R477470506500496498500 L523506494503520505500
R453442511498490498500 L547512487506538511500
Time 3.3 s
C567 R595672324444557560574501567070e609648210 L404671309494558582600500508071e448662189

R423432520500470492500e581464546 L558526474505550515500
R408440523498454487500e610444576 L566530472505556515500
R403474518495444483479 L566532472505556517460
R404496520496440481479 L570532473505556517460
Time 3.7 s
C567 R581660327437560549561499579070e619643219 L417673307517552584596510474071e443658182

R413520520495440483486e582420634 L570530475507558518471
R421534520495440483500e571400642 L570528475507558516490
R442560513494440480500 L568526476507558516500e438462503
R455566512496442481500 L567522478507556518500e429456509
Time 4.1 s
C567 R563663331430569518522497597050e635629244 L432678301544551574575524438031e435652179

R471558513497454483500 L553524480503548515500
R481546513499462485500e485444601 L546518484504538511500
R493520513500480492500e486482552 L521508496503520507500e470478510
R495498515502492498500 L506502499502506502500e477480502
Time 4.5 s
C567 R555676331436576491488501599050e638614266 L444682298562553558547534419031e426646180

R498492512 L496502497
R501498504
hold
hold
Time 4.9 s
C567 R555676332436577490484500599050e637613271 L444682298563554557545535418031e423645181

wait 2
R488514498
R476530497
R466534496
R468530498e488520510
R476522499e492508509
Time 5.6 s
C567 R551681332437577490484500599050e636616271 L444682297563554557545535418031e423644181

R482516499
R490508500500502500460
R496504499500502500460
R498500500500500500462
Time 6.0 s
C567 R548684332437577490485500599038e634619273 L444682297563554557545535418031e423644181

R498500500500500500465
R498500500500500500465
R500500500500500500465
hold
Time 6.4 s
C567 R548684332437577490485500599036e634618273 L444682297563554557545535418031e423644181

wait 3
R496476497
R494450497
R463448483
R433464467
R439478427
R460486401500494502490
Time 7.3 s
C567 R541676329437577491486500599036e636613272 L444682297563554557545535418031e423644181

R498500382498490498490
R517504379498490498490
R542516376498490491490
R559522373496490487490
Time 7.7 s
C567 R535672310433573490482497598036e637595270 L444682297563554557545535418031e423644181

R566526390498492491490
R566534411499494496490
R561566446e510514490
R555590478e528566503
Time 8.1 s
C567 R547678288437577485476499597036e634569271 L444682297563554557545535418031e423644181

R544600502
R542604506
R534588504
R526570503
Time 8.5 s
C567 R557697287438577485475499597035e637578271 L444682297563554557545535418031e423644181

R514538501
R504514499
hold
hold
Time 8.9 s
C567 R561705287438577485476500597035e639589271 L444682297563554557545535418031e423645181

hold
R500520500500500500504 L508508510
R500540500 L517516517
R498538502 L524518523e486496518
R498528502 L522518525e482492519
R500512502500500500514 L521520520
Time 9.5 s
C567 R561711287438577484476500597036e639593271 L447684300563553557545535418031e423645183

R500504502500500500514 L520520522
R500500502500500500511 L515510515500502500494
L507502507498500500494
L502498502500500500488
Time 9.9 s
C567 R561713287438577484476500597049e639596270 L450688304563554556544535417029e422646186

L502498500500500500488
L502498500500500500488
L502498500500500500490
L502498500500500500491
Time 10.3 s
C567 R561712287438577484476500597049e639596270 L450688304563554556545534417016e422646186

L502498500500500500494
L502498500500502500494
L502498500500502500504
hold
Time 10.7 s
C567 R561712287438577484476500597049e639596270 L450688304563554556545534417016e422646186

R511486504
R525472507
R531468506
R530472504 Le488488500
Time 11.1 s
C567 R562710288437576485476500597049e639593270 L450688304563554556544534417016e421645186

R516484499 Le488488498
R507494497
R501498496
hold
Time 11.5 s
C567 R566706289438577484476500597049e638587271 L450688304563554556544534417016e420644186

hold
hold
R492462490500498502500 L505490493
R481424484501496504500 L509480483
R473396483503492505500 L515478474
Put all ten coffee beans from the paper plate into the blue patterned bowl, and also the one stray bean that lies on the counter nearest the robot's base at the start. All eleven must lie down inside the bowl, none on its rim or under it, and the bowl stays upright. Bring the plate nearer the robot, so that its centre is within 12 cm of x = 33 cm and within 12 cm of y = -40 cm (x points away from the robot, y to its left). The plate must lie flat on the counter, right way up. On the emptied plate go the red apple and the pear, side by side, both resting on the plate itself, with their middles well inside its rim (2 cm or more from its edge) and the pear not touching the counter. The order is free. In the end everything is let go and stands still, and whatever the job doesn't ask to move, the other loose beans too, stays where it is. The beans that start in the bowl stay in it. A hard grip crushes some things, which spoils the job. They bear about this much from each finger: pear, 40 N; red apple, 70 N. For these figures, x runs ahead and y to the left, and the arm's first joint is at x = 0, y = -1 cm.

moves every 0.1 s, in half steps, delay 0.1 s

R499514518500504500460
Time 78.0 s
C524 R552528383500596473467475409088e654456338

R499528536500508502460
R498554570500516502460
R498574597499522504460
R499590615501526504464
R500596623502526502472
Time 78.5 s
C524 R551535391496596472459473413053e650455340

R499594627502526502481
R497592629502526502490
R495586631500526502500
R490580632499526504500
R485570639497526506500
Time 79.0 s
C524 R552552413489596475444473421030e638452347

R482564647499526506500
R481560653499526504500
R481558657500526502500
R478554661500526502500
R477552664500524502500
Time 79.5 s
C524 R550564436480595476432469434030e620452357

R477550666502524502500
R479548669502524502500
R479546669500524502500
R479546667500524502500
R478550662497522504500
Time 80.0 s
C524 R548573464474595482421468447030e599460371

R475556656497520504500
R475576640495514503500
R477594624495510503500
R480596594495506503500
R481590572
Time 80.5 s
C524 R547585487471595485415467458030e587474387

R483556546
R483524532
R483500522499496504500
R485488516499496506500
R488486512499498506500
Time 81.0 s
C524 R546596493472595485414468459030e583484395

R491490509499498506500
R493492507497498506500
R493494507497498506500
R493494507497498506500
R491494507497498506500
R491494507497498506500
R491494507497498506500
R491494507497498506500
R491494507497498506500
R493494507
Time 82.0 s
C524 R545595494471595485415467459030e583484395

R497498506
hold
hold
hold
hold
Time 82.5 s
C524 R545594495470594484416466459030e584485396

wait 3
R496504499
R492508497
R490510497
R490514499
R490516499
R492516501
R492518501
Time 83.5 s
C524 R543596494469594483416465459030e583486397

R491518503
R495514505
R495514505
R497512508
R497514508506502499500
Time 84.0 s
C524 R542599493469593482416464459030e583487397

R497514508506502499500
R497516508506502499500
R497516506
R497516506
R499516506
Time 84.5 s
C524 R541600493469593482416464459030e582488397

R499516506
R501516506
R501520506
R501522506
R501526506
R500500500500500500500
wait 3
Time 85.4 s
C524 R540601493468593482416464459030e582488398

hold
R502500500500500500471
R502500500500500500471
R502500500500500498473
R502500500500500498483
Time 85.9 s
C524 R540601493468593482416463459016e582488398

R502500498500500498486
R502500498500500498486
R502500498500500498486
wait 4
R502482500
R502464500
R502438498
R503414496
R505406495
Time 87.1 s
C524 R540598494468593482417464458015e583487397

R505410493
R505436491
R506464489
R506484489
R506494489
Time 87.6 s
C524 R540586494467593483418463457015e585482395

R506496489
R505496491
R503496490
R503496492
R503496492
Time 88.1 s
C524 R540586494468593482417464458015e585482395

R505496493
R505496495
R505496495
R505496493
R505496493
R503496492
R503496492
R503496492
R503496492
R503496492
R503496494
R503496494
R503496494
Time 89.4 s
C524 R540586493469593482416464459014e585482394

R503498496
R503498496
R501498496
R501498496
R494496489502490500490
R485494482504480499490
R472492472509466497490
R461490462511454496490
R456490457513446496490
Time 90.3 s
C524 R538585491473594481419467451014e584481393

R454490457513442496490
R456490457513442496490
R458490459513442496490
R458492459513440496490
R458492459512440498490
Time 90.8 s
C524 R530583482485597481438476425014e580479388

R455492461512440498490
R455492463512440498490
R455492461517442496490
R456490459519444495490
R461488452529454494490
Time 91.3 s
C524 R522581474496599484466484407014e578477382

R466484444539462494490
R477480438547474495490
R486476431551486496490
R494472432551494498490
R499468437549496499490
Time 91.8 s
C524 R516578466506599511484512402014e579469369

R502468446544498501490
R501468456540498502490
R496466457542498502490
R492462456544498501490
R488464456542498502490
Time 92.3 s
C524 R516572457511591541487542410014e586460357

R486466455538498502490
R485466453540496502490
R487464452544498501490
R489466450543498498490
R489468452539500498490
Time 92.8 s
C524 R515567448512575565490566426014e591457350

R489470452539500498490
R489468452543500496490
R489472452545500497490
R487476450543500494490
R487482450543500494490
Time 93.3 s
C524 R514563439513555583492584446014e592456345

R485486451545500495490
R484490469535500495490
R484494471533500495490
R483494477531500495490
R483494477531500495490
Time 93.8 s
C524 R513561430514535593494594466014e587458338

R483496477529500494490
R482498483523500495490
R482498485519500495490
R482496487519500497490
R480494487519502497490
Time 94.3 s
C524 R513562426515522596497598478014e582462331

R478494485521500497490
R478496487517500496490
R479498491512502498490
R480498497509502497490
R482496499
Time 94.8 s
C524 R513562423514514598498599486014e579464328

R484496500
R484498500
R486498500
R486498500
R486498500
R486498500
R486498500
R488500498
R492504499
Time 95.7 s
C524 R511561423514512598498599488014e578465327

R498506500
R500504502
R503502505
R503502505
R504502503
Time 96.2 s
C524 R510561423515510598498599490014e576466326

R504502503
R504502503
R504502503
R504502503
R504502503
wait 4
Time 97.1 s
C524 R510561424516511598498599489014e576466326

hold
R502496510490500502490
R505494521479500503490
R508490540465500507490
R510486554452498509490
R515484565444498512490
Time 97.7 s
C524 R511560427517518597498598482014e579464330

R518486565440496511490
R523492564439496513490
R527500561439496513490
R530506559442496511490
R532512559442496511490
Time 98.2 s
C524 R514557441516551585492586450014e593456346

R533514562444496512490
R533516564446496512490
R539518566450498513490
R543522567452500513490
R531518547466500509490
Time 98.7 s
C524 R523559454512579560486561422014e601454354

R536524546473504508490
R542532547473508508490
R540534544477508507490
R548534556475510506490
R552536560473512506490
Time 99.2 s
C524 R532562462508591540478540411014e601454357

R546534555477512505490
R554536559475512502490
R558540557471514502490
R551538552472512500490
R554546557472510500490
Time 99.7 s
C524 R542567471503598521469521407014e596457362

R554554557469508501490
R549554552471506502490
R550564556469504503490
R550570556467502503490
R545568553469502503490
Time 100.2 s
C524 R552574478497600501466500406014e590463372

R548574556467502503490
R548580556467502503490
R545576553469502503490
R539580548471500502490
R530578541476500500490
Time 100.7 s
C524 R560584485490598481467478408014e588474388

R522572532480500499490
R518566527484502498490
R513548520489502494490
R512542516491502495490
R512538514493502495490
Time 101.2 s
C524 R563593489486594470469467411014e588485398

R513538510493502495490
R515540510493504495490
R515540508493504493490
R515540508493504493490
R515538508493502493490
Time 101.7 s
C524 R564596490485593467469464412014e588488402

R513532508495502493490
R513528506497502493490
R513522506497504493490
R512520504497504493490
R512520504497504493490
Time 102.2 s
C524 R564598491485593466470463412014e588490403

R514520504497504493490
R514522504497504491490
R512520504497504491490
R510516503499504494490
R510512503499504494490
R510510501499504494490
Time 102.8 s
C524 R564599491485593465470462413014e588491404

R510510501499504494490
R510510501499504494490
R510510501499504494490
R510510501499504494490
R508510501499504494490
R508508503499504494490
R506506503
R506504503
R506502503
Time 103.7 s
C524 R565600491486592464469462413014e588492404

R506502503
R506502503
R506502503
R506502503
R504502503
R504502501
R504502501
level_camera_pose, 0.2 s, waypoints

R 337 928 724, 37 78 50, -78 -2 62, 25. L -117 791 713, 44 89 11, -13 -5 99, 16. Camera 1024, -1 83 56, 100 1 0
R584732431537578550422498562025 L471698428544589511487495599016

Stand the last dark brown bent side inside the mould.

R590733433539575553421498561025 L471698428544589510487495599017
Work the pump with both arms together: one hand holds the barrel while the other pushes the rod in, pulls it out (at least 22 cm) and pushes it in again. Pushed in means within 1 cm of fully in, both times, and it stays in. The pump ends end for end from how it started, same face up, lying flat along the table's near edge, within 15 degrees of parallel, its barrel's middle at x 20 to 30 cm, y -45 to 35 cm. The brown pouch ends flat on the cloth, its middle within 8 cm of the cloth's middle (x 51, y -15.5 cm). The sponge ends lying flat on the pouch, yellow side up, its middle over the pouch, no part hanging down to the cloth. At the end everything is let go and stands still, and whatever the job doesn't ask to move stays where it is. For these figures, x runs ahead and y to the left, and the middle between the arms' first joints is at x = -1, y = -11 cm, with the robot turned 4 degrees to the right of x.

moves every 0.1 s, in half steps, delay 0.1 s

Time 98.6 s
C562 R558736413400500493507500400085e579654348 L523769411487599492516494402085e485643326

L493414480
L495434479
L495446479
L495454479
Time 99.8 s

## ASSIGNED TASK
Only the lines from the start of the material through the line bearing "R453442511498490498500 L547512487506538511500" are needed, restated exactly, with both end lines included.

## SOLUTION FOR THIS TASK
R477470506500496498500 L523506494503520505500
R453442511498490498500 L547512487506538511500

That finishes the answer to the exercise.